As fronteiras da trombectomia mecânica estão se expandindo. O NNT baixo da intervenção apontou que poderia estar ocorrendo uma super seleção dos pacientes. De fato, estudos recentes têm incluído, com sucesso, pacientes com áreas maiores de core infartado, oclusão da artéria basilar e janela de intervenção de até 24 horas na obstrução de grandes vasos.  

A abordagem moderna do acidente vascular cerebral isquêmico  

 As imagens perfusionais, citadas no fluxograma acima, incluem o mismatch (desacoplamento) entre as sequências de RM de difusão e FLAIR e os dados provenientes da TC de perfusão.    

Cuidado crítico multidisciplinar pós-AVCi 

  • Prevenção de pneumonia aspirativa; 
  • Controle de febre e infecções;  
  • Otimização do controle glicêmico; 
  • Mobilização precoce e profilaxia de lesões de pressão; 
  • Profilaxia de tromboembolismo venoso;  
  • Vigilância de complicações: transformação hemorrágica, crises convulsivas, delirium, AVCi recorrente e desenvolvimento de edema cerebral; 
  • Consideração de craniectomia no AVCi maligno de artéria cerebral média, especialmente entre indivíduos < 60 anos nas primeiras 48 horas do evento;  
  • Instituição de profilaxia secundária. 

A profilaxia secundária deve estar em mente ainda nas unidades de urgência e emergência e terapias intensivas.  

Nos pacientes com AVCi e fibrilação atrial (FA) documentada, indica-se o início precoce de anticoagulantes orais: em 2 dias nos eventos leves a moderados e em 7 dias nos eventos graves.

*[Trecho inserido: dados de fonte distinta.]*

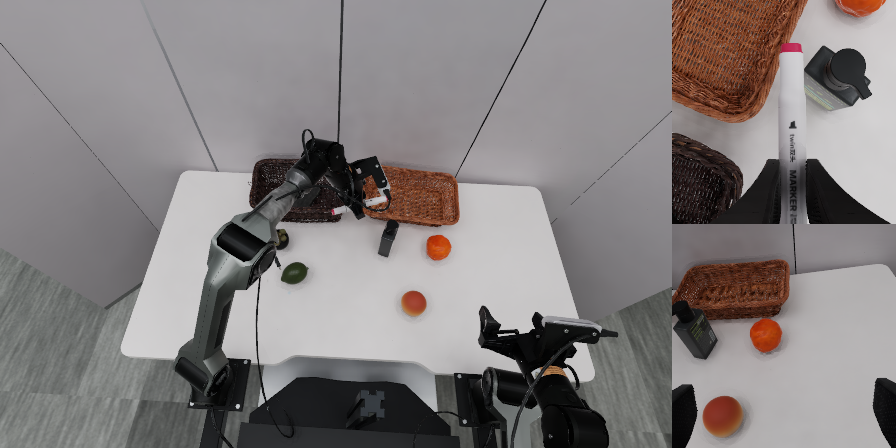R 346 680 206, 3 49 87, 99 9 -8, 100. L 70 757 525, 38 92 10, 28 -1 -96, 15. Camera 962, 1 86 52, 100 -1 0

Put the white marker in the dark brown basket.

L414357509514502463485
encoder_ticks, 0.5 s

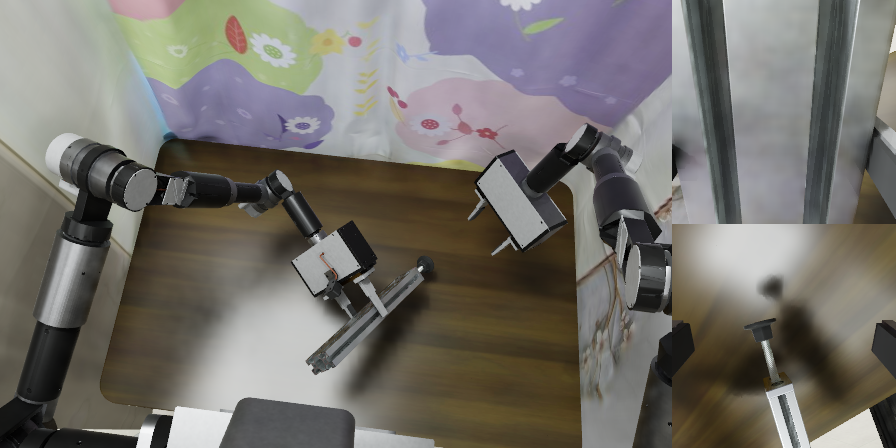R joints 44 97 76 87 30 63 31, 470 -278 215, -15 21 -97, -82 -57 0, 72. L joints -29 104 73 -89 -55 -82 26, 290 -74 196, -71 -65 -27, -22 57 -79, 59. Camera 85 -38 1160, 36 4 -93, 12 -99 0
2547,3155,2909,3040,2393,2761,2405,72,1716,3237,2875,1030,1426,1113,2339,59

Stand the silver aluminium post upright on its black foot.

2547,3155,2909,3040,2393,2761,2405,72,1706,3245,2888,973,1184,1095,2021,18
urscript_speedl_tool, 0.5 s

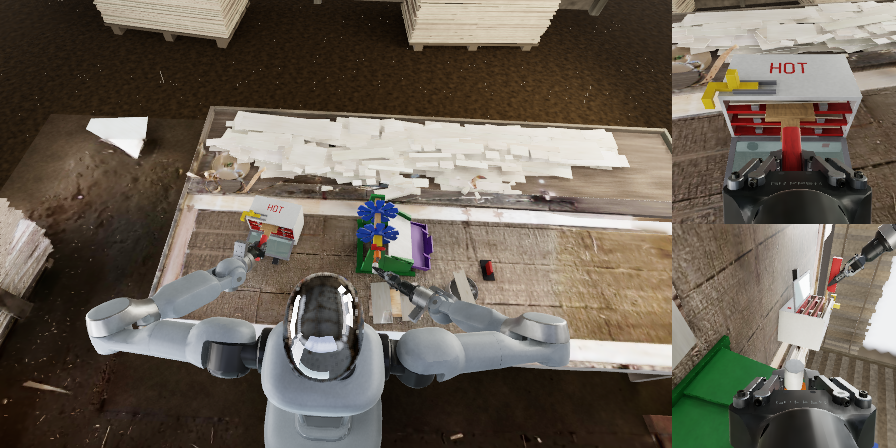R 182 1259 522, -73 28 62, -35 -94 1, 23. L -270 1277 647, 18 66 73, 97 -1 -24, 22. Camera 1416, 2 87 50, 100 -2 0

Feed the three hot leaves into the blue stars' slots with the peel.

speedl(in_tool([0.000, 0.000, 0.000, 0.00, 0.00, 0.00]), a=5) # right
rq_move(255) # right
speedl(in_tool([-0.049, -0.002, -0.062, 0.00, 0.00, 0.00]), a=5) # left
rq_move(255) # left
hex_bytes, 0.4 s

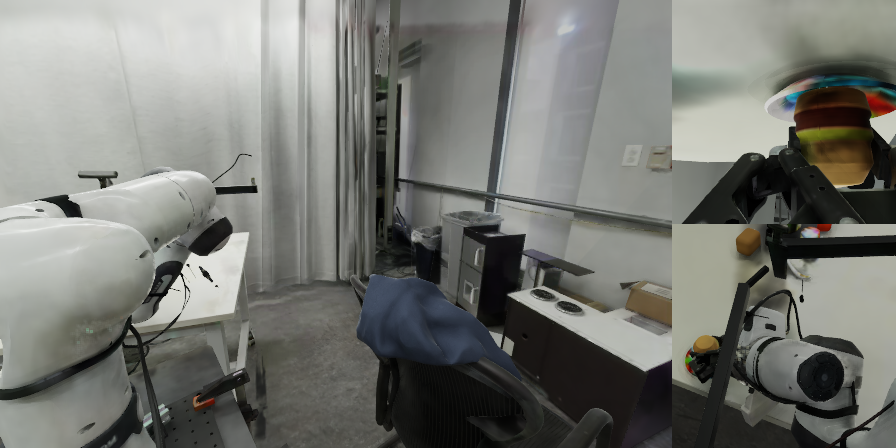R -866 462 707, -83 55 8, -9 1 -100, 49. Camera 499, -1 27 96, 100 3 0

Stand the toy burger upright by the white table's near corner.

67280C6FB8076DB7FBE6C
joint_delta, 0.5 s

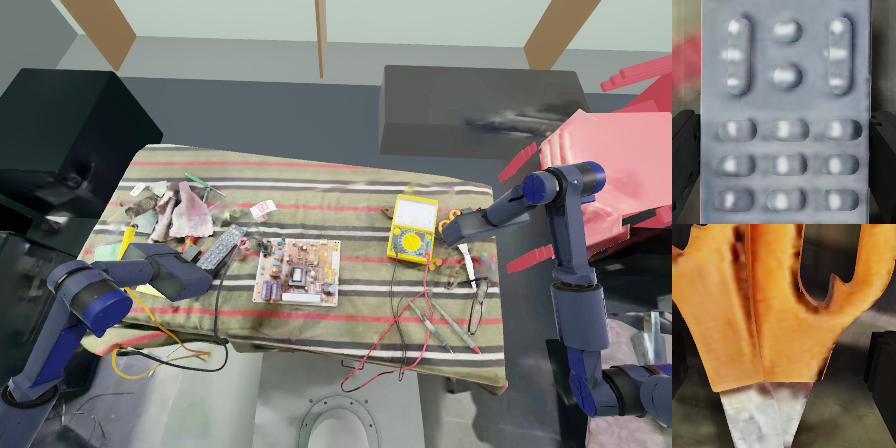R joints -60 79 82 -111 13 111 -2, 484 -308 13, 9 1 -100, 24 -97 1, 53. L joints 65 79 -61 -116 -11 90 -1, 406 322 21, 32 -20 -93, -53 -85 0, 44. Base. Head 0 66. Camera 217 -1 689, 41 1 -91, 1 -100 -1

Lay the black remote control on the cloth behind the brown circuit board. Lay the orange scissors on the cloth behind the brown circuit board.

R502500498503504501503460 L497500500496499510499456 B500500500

Já nos casos de AVCi embólico de origem desconhecida (ESUS), a evidência atual é desfavorável para a anticoagulação. Os anticoagulantes orais de ação direita (DOACs) têm se consolidado na FA não valvar, com eficácia semelhante e, em geral, maior segurança dos que os antagonistas da vitamina K. Entretanto, muitas expectativas estão surgindo em relação a uma nova classe, com os inibidores do fator XIa, capazes de inibir, de forma mais seletiva, a formação de trombos, sem o comprometimento da hemostasia. 

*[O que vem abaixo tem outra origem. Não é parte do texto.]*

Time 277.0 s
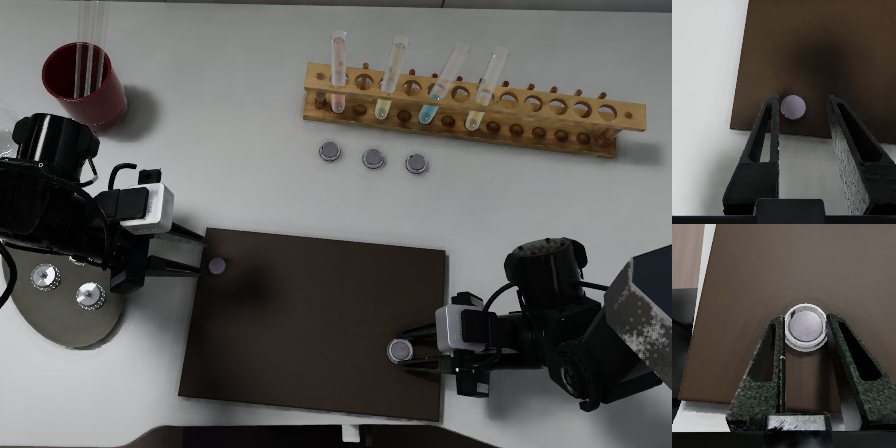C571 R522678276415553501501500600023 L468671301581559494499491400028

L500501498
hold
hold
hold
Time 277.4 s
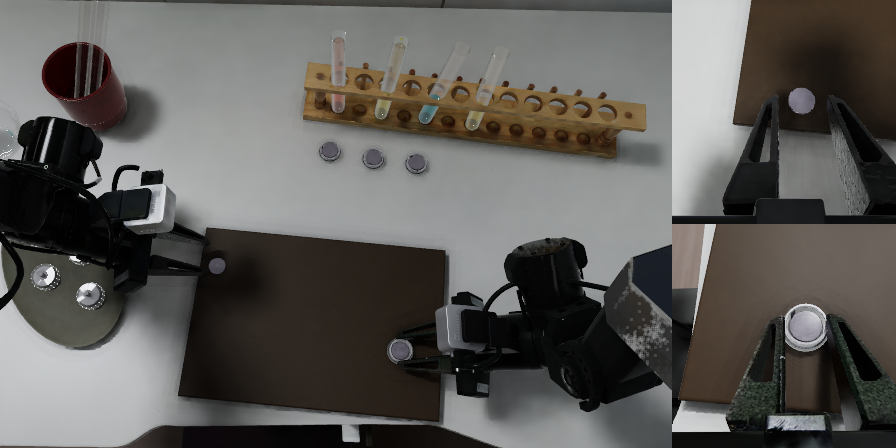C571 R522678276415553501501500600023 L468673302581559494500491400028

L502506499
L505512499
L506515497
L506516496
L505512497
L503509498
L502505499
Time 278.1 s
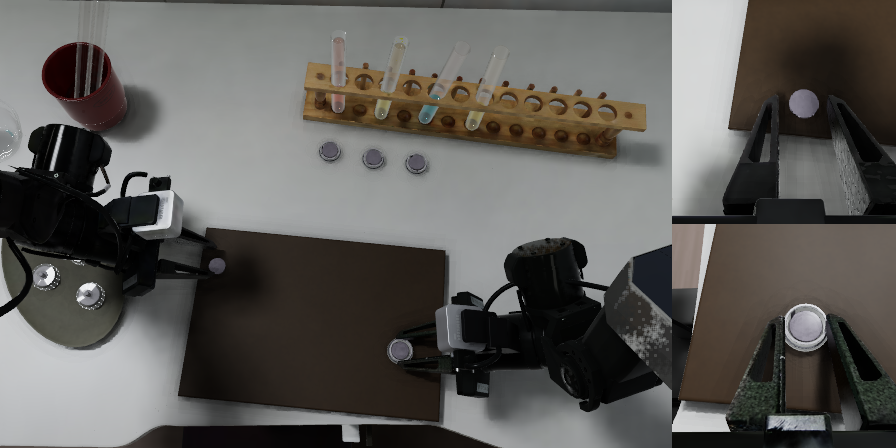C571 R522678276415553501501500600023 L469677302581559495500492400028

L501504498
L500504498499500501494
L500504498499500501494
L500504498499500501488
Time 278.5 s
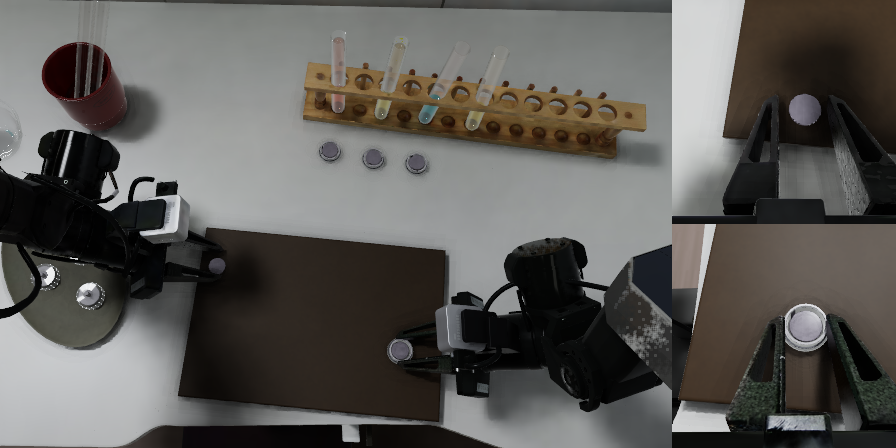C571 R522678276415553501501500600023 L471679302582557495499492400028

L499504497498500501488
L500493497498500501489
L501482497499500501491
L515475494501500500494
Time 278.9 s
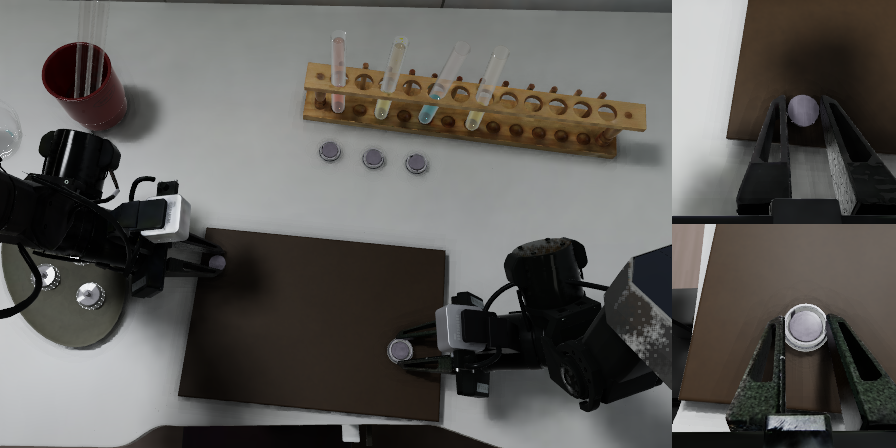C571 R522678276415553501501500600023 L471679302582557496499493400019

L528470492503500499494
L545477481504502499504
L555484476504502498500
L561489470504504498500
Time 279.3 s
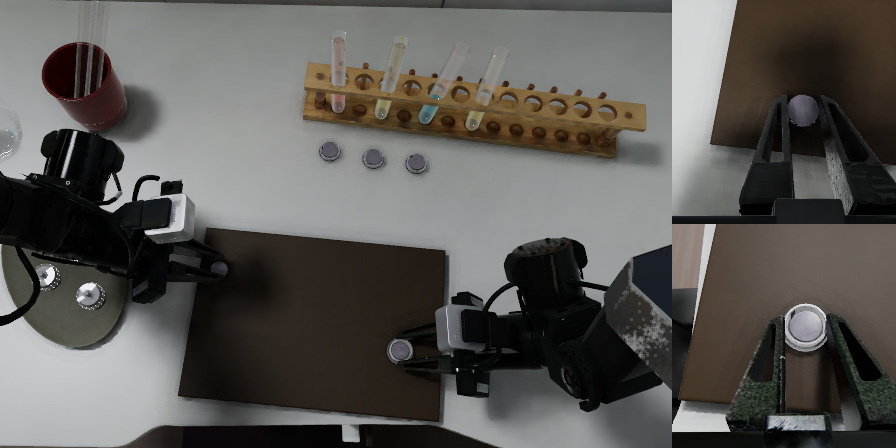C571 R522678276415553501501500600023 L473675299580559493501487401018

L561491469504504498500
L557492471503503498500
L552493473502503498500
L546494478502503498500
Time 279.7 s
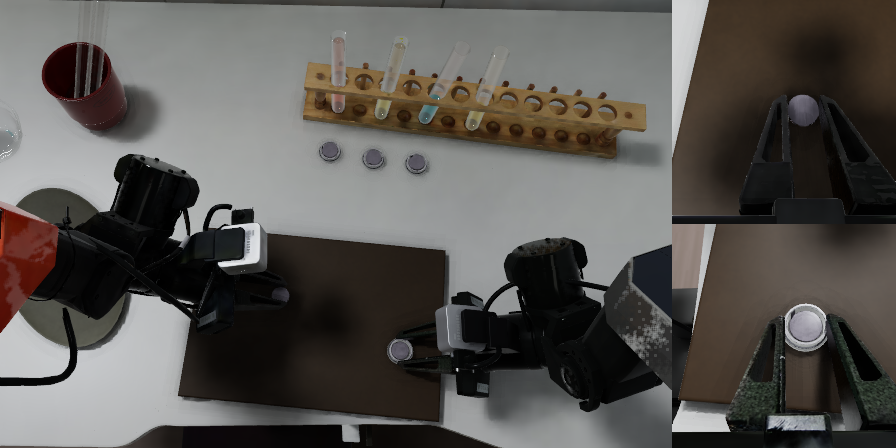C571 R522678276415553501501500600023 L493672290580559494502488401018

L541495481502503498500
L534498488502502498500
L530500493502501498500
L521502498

Nos AVCi não cardioembólicos, a profilaxia geralmente é instituída com terapia antiplaquetária, pautada inicialmente na dupla antiagregação plaquetária (DAPT) com a combinação de AAS e clopidogrel por 21 a 90 dias ou AAS e ticagrelor por 30 dias, dando-se sequência com a fase de manutenção com antiagregação plaquetária em monoterapia (SADT) com AAS ou clopidogrel. Estudos japoneses, por sua vez, têm demonstrado que, na fase de manutenção, a associação de cilostazol pode trazer benefícios adicionais.   

As medidas de profilaxia secundária gerais se amparam também na mitigação dos fatores de risco cardiovasculares:   

  • Hipertensão arterial sistêmica: alvo de PA < 130/80 mmHg; 
  • Diabetes: alvo de HbA1C < 7%;  
  • Obesidade: com destaque para os análogos do receptor de GLP-1; 
  • Dislipidemia: alvo de LDL < 70 mg/dL a ser alcançado com estatinas de alta potência e, se preciso, associação de ezetimiba e iPCSK9; 
  • Abstenção do tabagismo, instituição de dieta saudável e estímulo à prática de atividade física;  
  • Consideração de tromboendarterectomia nas estenoses graves (50 a 99%) da artéria carótida ipsilateral à topografia do AVCi;  
  • Discussão de oclusão transcateter do forame oval patente em casos suspeitos de embolia paradoxal, embasada no escore ROPE em pacientes com menos de 60 anos com shunt significativo e/ou aneurisma do septo atrial, com a ressalva do grande NNT dessa conduta (131) e dos riscos não desprezíveis (5%) de complicações periprocedimento.   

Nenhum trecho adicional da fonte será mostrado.